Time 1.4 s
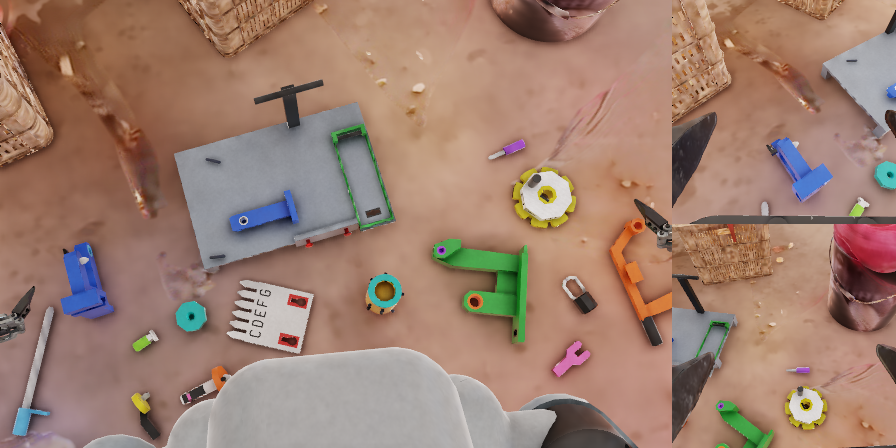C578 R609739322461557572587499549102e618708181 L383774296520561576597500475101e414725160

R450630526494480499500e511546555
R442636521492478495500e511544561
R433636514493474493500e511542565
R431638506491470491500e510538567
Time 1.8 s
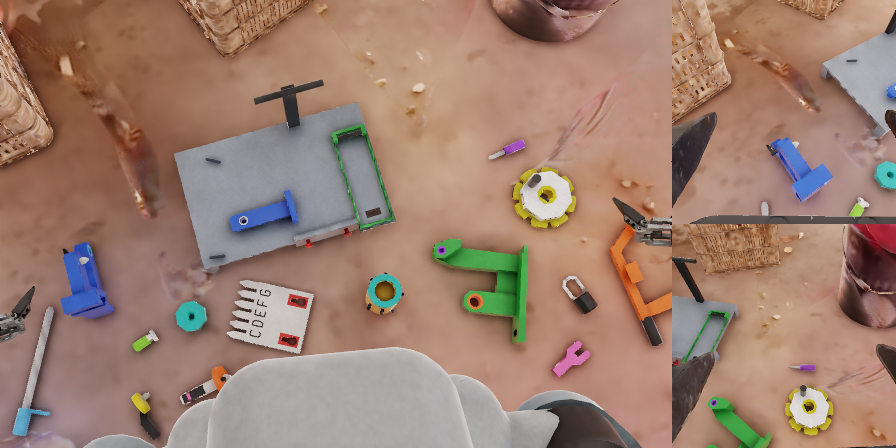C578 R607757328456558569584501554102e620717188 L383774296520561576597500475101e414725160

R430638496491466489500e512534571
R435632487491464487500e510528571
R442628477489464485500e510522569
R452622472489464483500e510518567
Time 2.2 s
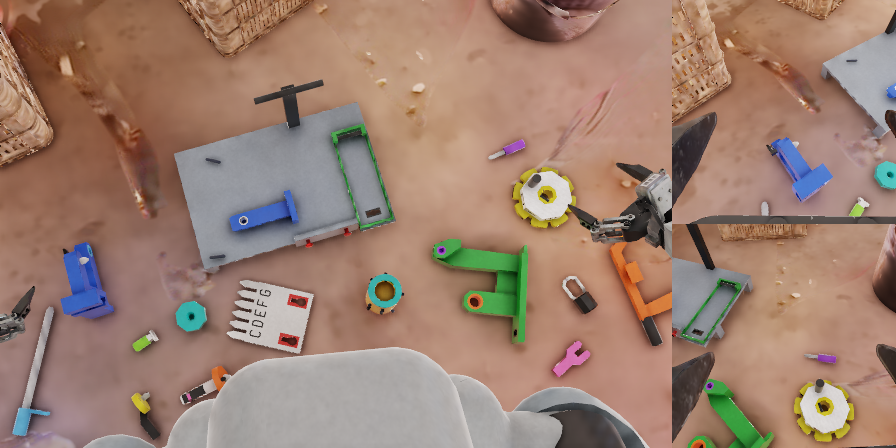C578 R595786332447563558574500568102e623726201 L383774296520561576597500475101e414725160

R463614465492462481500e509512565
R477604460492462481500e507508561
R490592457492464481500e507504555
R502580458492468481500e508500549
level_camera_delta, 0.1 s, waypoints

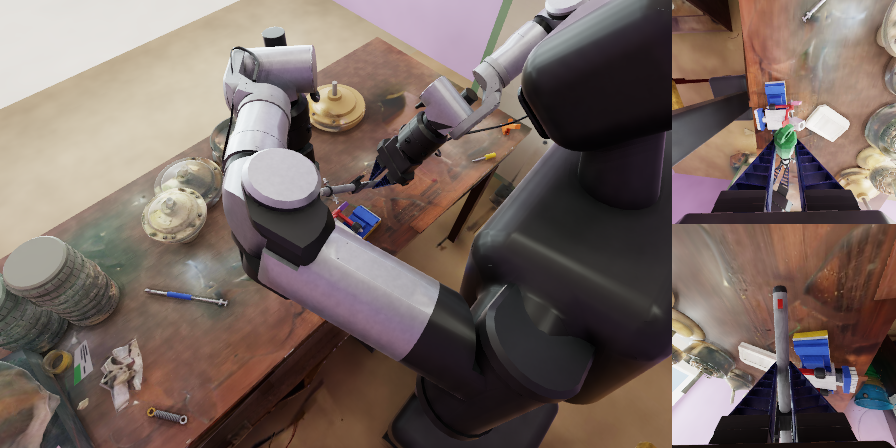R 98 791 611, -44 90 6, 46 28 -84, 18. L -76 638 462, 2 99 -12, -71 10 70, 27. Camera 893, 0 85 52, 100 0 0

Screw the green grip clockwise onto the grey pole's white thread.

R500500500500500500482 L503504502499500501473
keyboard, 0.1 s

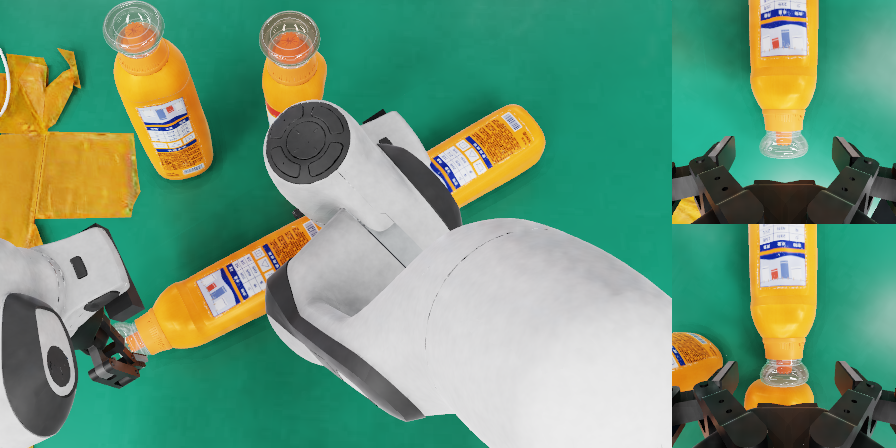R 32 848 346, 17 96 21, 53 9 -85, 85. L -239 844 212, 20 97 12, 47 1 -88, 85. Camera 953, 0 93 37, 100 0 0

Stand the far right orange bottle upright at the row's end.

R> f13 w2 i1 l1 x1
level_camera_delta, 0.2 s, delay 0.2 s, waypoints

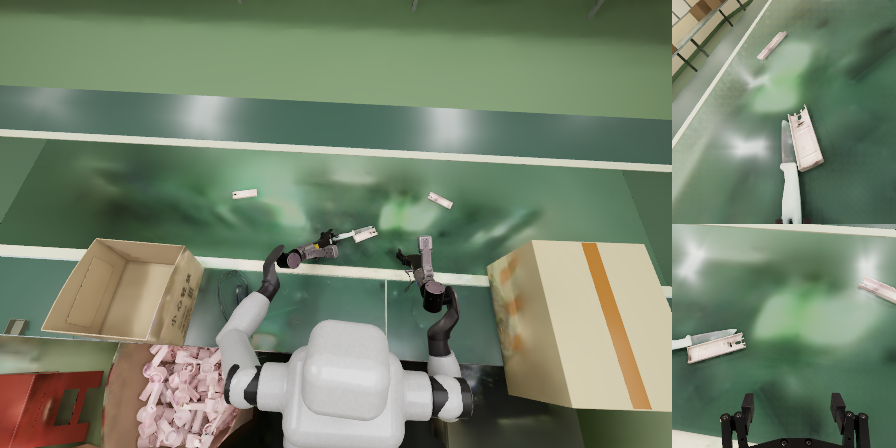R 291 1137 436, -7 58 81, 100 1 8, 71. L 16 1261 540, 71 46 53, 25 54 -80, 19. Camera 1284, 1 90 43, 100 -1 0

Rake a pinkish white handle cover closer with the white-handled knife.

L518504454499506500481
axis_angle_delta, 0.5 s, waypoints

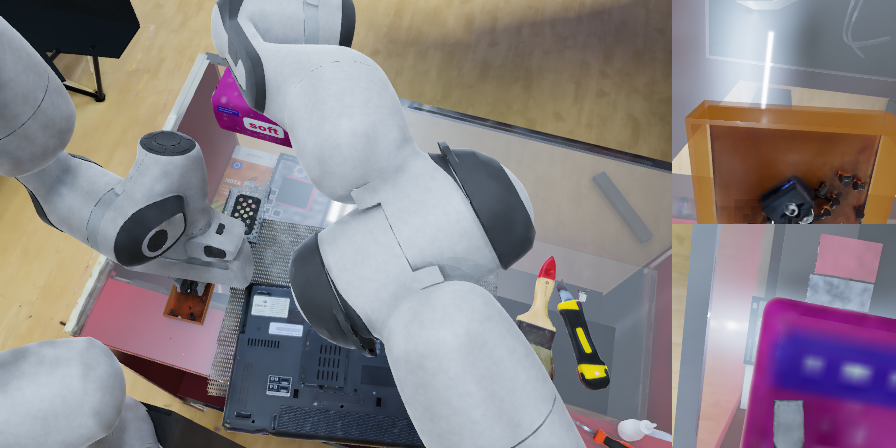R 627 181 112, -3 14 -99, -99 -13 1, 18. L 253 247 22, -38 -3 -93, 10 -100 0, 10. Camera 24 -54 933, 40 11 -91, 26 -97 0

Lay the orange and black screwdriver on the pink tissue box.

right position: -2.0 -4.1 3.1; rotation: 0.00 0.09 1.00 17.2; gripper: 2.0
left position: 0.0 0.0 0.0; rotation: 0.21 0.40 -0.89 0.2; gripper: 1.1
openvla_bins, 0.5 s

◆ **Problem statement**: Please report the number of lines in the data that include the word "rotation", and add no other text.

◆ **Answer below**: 2